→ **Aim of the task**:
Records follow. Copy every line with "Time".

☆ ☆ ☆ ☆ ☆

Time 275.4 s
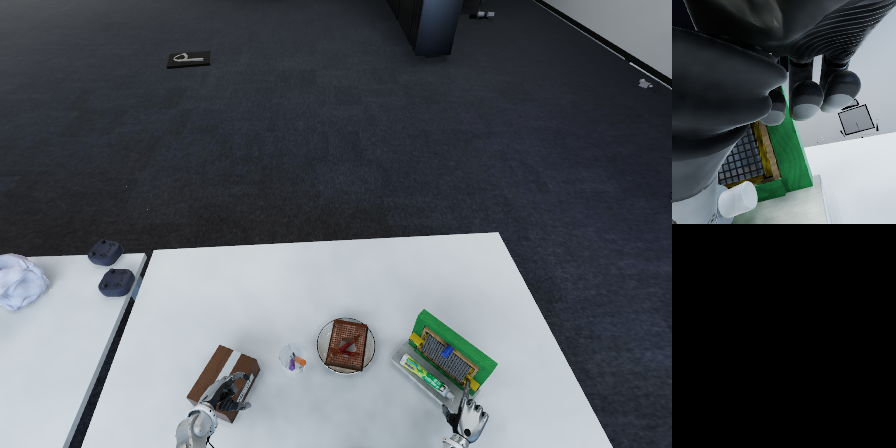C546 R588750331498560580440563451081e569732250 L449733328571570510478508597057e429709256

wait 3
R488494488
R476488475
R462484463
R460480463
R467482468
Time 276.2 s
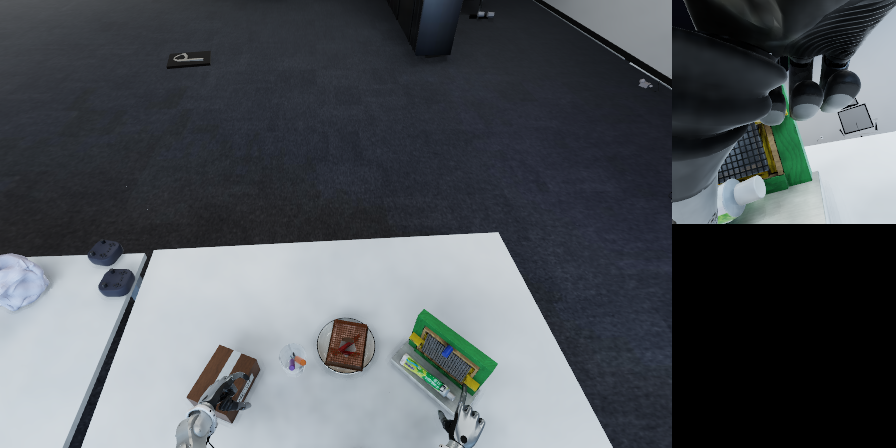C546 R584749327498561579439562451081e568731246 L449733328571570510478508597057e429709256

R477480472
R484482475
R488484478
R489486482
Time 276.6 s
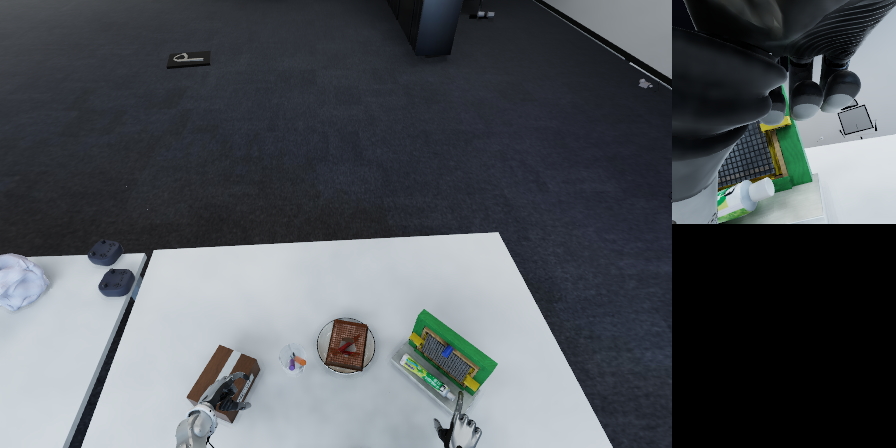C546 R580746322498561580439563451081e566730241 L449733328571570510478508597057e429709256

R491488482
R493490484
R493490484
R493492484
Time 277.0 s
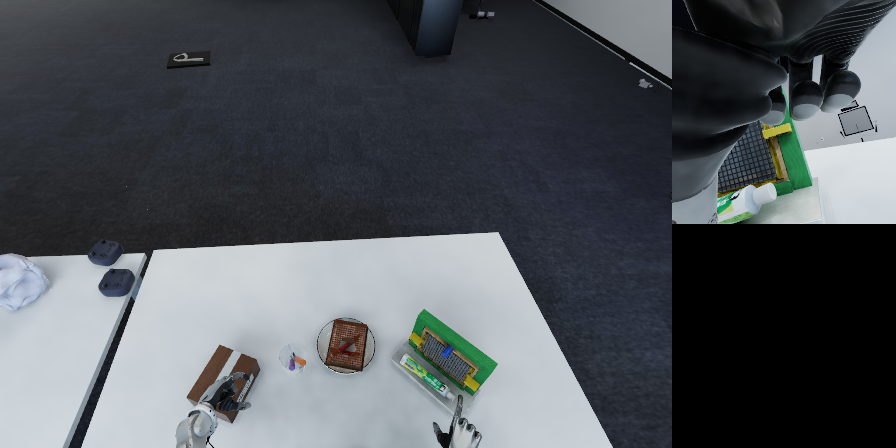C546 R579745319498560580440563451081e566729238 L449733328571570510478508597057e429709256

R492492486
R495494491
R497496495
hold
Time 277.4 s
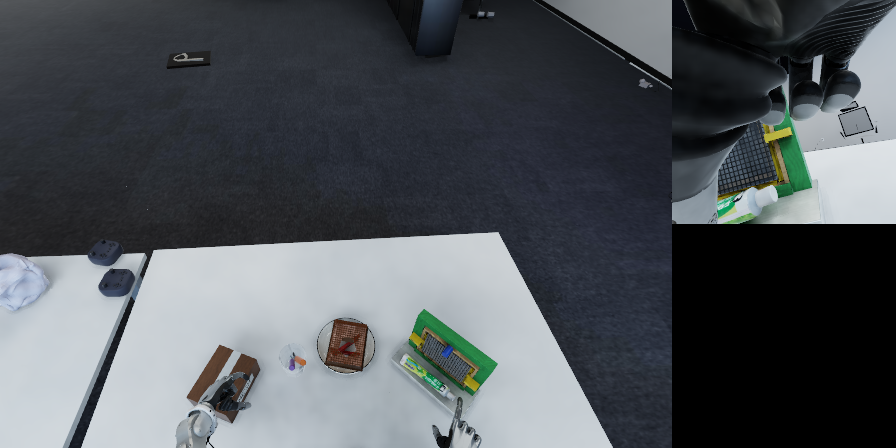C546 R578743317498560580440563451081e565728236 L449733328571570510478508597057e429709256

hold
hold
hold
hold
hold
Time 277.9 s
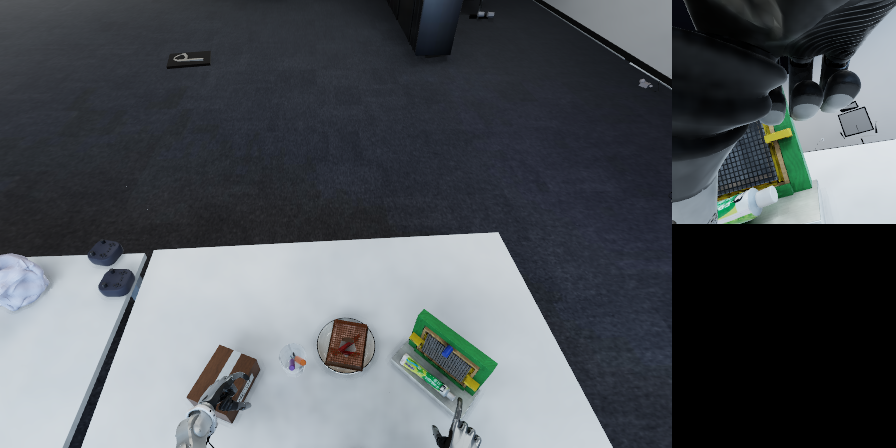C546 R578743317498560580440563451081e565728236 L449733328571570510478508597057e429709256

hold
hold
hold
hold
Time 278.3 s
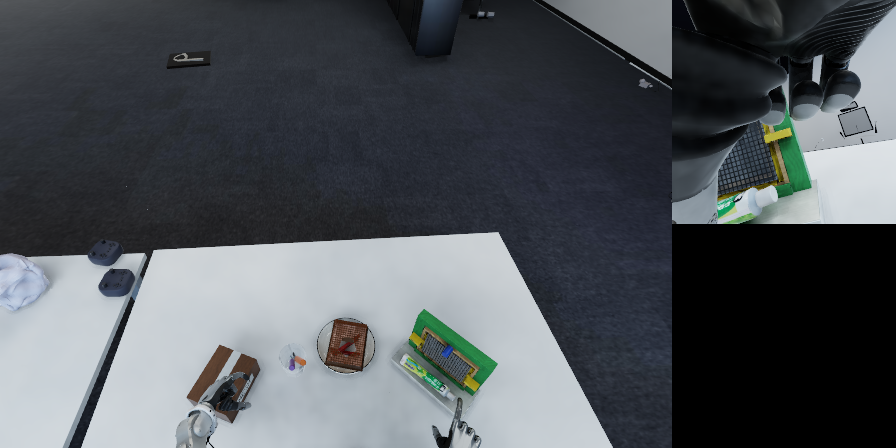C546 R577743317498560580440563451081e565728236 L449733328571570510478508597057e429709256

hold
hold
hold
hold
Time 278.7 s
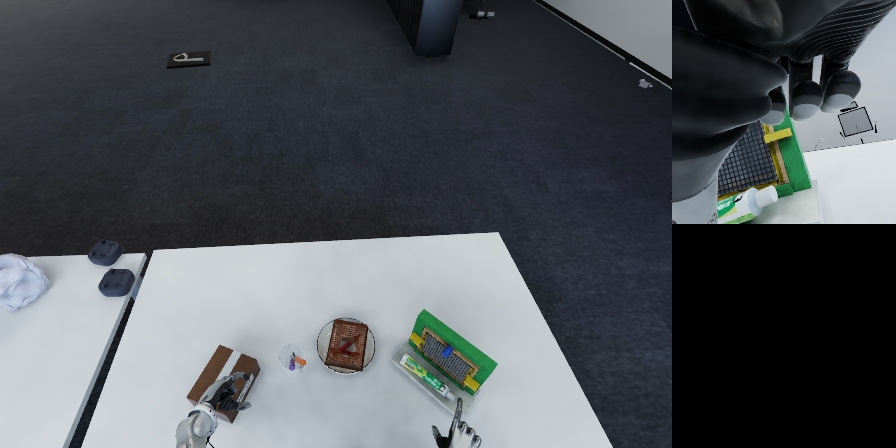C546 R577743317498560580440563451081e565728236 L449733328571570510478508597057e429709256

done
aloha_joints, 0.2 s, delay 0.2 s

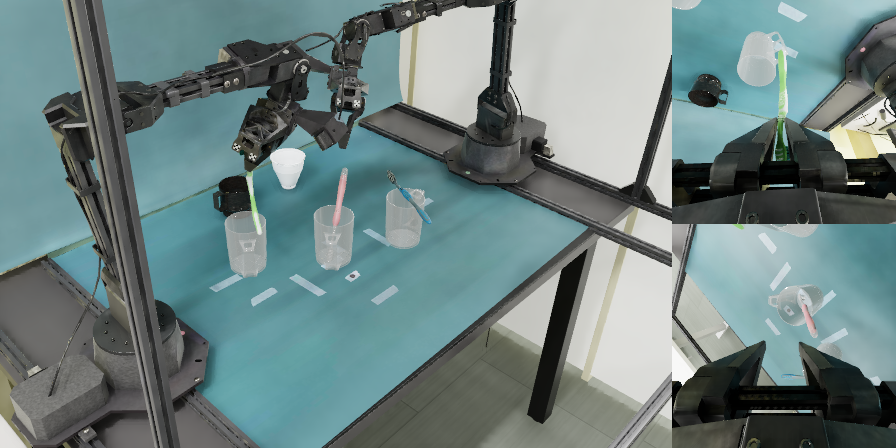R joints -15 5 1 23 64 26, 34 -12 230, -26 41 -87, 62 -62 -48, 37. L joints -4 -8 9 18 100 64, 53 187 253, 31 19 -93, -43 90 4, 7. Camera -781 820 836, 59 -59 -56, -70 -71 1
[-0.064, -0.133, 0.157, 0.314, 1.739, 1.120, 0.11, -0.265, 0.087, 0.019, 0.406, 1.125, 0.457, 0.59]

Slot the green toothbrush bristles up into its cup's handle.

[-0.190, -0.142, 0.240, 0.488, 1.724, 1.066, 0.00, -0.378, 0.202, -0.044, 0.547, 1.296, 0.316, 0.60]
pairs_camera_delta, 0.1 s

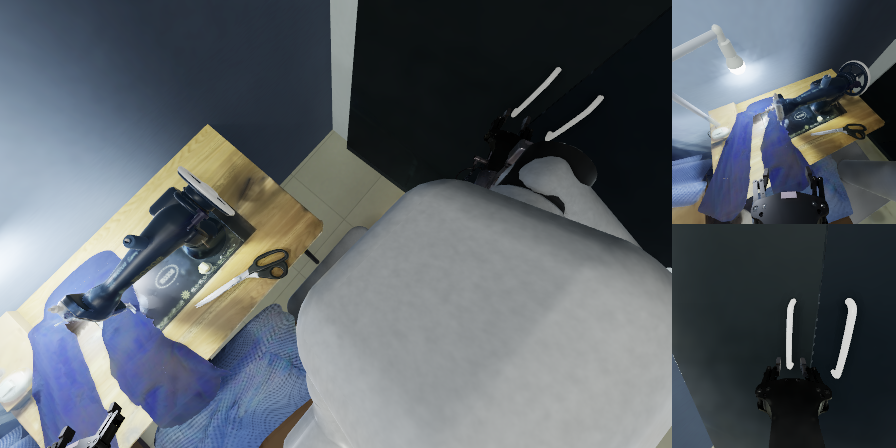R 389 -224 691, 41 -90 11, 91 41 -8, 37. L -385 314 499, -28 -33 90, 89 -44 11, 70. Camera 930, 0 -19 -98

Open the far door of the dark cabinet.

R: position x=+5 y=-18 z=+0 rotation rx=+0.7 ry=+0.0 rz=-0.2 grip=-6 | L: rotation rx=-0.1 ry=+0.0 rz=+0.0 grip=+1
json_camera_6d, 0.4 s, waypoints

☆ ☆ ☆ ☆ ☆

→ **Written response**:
Time 275.4 s
Time 276.2 s
Time 276.6 s
Time 277.0 s
Time 277.4 s
Time 277.9 s
Time 278.3 s
Time 278.7 s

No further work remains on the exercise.